| Apporter des preuves scientifiques
de la diminution drastique des ressources halieutiques de
l’Afrique de l’Ouest. C’est l’exercice
auquel s’est essayé le WWF, (Fonds mondial pour
la nature) et le Projet Sea Around US basé à
l’Université de British Columbia lors d’une
conférence de presse tenue au Novotel en marge du symposium
”Pêcheries maritimes, écosystèmes
et sociétés en Afrique de l’Ouest”.
Ils se sont basés sur les résultats obtenus
grâce au système d’information et d’analyse
des pêches (SIAP) pour arriver à de telles conclusions.
Le docteur Daniel Pauly, chercheur à l’Université
canadienne de British Columbia et par ailleurs expert mondial
des questions relatives à la pêche, a révélé,
diapositives à l’appui, que l’Afrique de
l’Ouest a perdu la moitié de ses stocks en poissons
de fond au cours des vingt dernières années.
Il en veut pour preuves la diminution considérable
des biomasses, l’exploitation anarchique des ressources
halieutiques avec une activité de pêche qui a
presque triplé depuis le milieu des années 70
et les prises de poissons de fond au large des côtes
du Nord-Ouest de l’Afrique qui ont stagné à
quelque deux millions de tonnes. “ Nos observations
montrent que, globalement, la biomasse des poissons de fond
de la zone concernée a maintenant décliné
à moins d’un quart de sa valeur en 1950. Et cette
tendance se vérifie plus au sud le long de l’ensemble
de la côte africaine jusqu’en Namibie ”,
avertit le professeur Pauly.
L’autre signe d’inquiétude qui renseigne
sur la baisse des ressources halieutiques est lié,
selon l’expert, à l’exploitation des ressources
de la mer par des flottes de pêches étrangères
qui étaient six fois plus importantes dans les années
90 que trente ans auparavant. Les principaux responsables
de ce pillage des ressources halieutiques “ source majeure
de nourriture pour les Africains ”, sont l’Union
européenne, la Russie et les pays asiatiques, affirme
sans ambages le spécialiste. A titre d’exemple,
l’Europe compte à elle seule près de 27
000 bateaux chalutiers sophistiqués dont l’essentiel
pêche hors des eaux de l’Union, renseigne Claude
Martin, directeur général de WWF International.
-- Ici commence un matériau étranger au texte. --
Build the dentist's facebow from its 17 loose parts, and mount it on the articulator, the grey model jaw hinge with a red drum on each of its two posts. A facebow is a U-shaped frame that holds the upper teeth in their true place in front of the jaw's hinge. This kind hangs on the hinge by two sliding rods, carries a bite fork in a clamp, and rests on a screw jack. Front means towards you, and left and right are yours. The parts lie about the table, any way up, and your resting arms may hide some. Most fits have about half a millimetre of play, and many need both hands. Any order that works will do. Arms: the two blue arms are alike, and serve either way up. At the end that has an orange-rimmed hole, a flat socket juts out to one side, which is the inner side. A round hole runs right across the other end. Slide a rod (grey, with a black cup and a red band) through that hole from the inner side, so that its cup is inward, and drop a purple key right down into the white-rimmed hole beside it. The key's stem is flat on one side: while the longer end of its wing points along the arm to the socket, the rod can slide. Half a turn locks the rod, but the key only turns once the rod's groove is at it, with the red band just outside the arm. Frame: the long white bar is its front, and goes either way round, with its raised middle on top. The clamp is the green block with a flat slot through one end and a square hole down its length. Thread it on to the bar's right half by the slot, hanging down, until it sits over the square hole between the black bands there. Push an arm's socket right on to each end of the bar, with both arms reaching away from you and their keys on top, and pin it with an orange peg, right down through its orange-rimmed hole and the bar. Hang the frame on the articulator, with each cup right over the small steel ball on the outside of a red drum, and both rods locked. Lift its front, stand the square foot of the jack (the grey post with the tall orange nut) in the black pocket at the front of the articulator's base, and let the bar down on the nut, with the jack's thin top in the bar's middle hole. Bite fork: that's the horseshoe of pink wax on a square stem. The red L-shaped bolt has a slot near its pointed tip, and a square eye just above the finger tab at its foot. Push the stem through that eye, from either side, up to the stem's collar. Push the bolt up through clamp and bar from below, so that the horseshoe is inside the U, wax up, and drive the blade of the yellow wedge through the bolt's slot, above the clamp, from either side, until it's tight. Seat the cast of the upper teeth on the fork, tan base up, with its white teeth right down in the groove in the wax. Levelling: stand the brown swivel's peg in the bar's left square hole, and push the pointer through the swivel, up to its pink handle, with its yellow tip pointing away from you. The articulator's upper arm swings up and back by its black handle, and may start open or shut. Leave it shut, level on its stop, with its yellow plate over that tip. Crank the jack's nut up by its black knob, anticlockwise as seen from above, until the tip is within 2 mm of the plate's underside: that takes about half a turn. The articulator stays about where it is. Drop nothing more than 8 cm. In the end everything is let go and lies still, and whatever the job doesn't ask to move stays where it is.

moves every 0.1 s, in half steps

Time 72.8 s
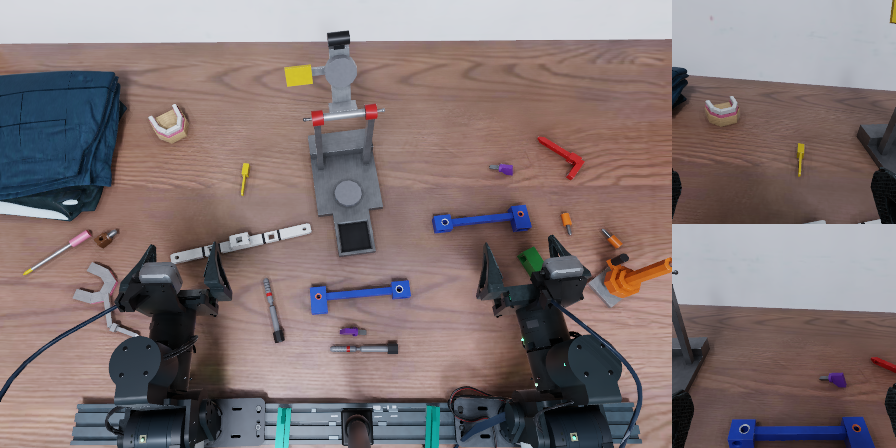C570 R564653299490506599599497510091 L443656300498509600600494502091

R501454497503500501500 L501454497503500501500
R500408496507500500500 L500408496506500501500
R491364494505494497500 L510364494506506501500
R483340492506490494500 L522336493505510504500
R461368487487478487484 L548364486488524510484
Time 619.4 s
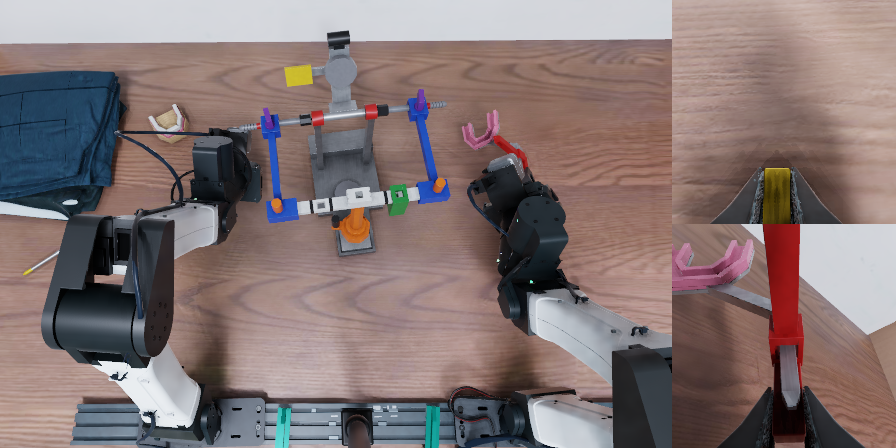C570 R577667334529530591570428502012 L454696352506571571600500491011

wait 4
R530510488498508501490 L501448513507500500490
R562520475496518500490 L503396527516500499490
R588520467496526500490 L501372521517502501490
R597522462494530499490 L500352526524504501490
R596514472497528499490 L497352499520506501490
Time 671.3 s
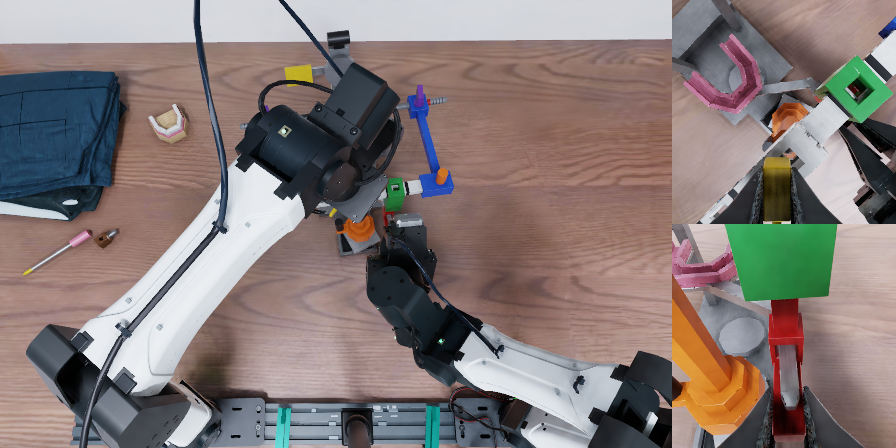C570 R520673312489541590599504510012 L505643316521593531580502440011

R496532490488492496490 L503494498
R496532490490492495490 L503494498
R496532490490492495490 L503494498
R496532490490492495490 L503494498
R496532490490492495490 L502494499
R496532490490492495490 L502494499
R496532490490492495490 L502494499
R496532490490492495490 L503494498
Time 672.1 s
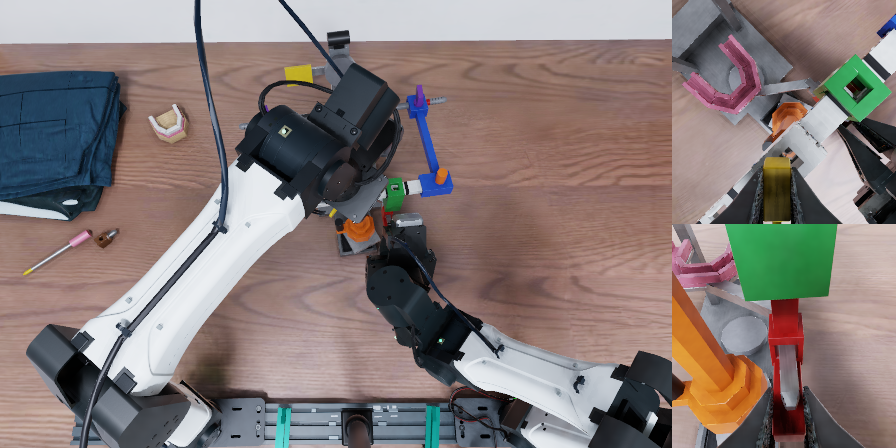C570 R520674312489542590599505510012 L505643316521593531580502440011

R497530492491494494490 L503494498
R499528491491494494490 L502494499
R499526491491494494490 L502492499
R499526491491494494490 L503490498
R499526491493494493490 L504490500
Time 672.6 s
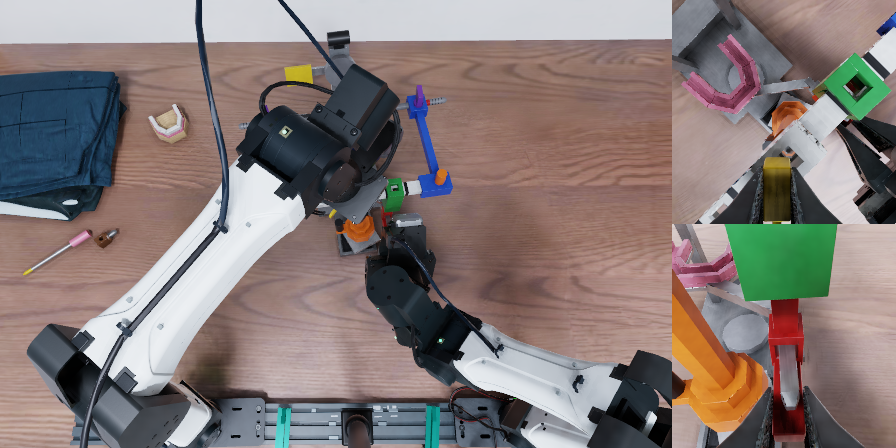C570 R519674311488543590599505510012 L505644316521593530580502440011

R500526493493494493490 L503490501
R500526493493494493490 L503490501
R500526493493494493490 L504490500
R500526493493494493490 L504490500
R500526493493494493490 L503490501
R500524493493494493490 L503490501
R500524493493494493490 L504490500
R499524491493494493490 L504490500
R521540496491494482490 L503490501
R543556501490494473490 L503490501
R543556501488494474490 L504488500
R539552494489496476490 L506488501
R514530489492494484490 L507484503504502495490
Selon lui, la baisse des stocks de poissons risque d’avoir
des conséquences graves sur la sécurité
alimentaire des pays de la région. “ Un effondrement
des stocks de poissons en Afrique de l’Ouest pourrait
avoir des conséquences humaines bien plus graves qu’en
Europe ou en Amérique du Nord ”, avertit-il avant
de s’interroger sur la nécessité d’entamer
des discussions sur la réduction de la pauvreté
lors du prochain sommet sur le développement durable
prévu à Johannesburg alors qu’au même
moment, on continue de piller les ressources des pays pauvres.
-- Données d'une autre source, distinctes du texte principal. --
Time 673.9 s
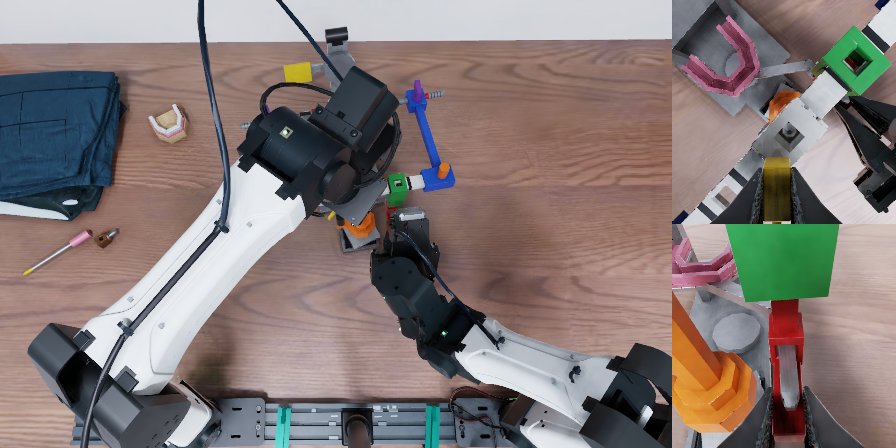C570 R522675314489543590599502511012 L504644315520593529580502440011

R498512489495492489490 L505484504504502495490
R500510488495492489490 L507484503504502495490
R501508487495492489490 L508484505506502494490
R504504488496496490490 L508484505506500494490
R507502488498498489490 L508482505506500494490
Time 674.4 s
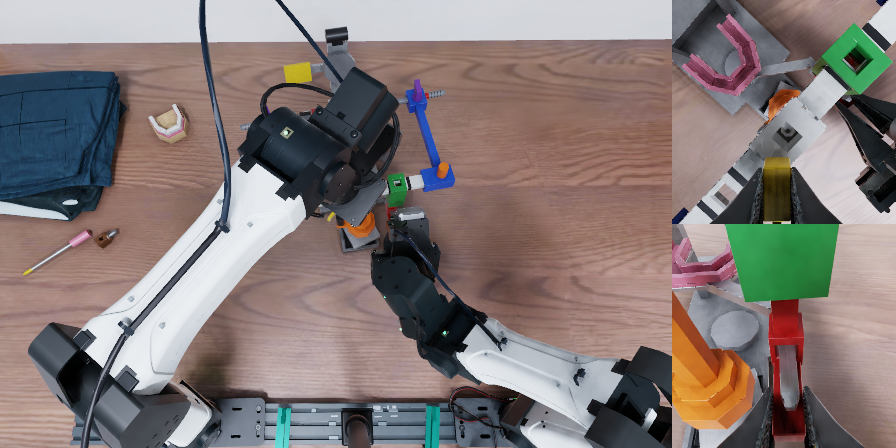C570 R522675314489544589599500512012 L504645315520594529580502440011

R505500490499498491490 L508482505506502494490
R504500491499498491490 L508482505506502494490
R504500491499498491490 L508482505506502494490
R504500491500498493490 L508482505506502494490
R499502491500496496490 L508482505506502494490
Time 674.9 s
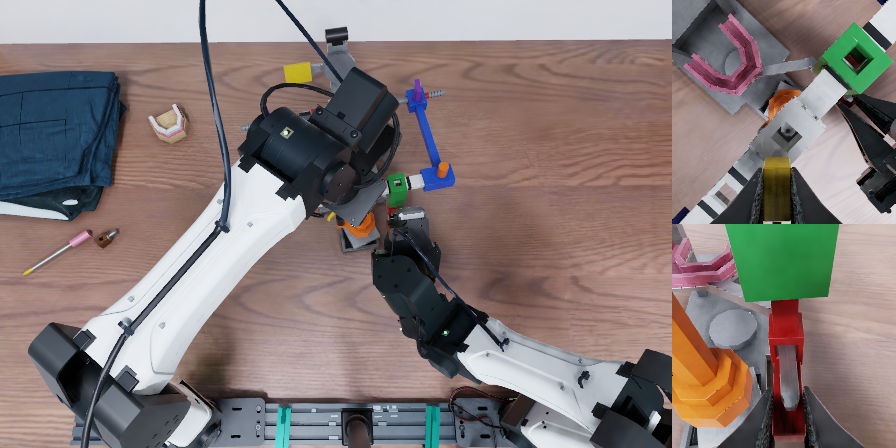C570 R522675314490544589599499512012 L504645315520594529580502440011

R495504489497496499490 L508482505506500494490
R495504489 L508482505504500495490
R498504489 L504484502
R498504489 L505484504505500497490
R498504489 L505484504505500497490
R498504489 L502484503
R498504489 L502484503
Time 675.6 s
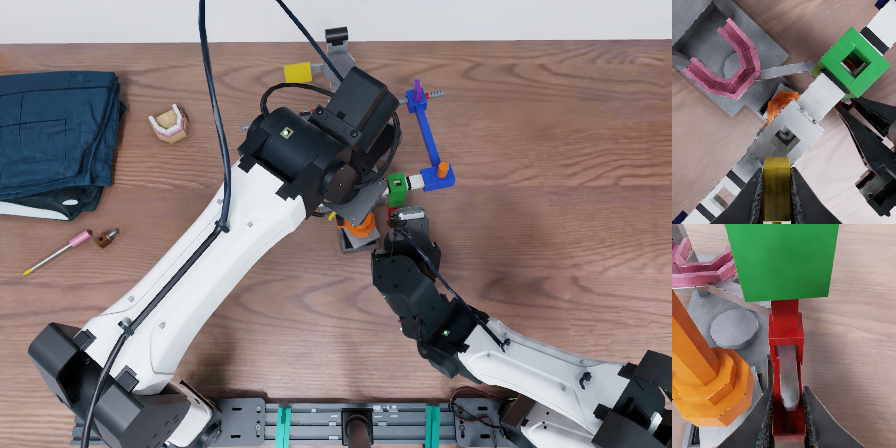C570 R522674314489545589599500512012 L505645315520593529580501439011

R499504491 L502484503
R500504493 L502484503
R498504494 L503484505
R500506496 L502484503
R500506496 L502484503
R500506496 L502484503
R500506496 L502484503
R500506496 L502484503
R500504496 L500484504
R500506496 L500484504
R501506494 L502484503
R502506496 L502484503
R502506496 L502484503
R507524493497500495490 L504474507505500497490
Pour inverser la tendance, le directeur général
de WWF pense que la réforme de la politique commune
de la pêche de l’Union européenne offre
“ l’occasion idéale d’enrayer la
surexploitation de ces ressources ”. A son avis, “
l’Union européenne doit impérativement
améliorer ses accords d’accès aux pêcheries
dans le cadre de cette réforme ” en réduisant
par exemple de manière drastique la taille surdimensionnée
de ses flottes.
Quant au Pr Daniel Pauly, il recommande vivement la mise
en place d’aires protégées marines interdites
à toutes activités de pêche ainsi que
le zonage des côtes suivant leurs possibilités
de pêche, de même que l’élimination
des chaluts. Il conseille également aux gouvernements
la répartition équitable des bénéfices
tirés des accords de pêche. Le docteur Papa Samba
Diouf, représentant-résident de WWF à
Dakar propose, en plus de ces mesures, une approche régionale
des problèmes de gestion, de recherche et de conservation
des ressources halieutiques.
Il a par ailleurs révélé que le WWF
entreprend déjà des efforts pour amener les
pays membres de la commission sous-régionale des pêches
en vue d’une harmonisation de leurs positions dans les
négociations des accords de pêche. Il a d’autre
part envisagé la diminution du personnel qui exerce
dans la pêche, surtout artisanale, qui s’opère
dans des zones de reproduction et de croissance des poissons.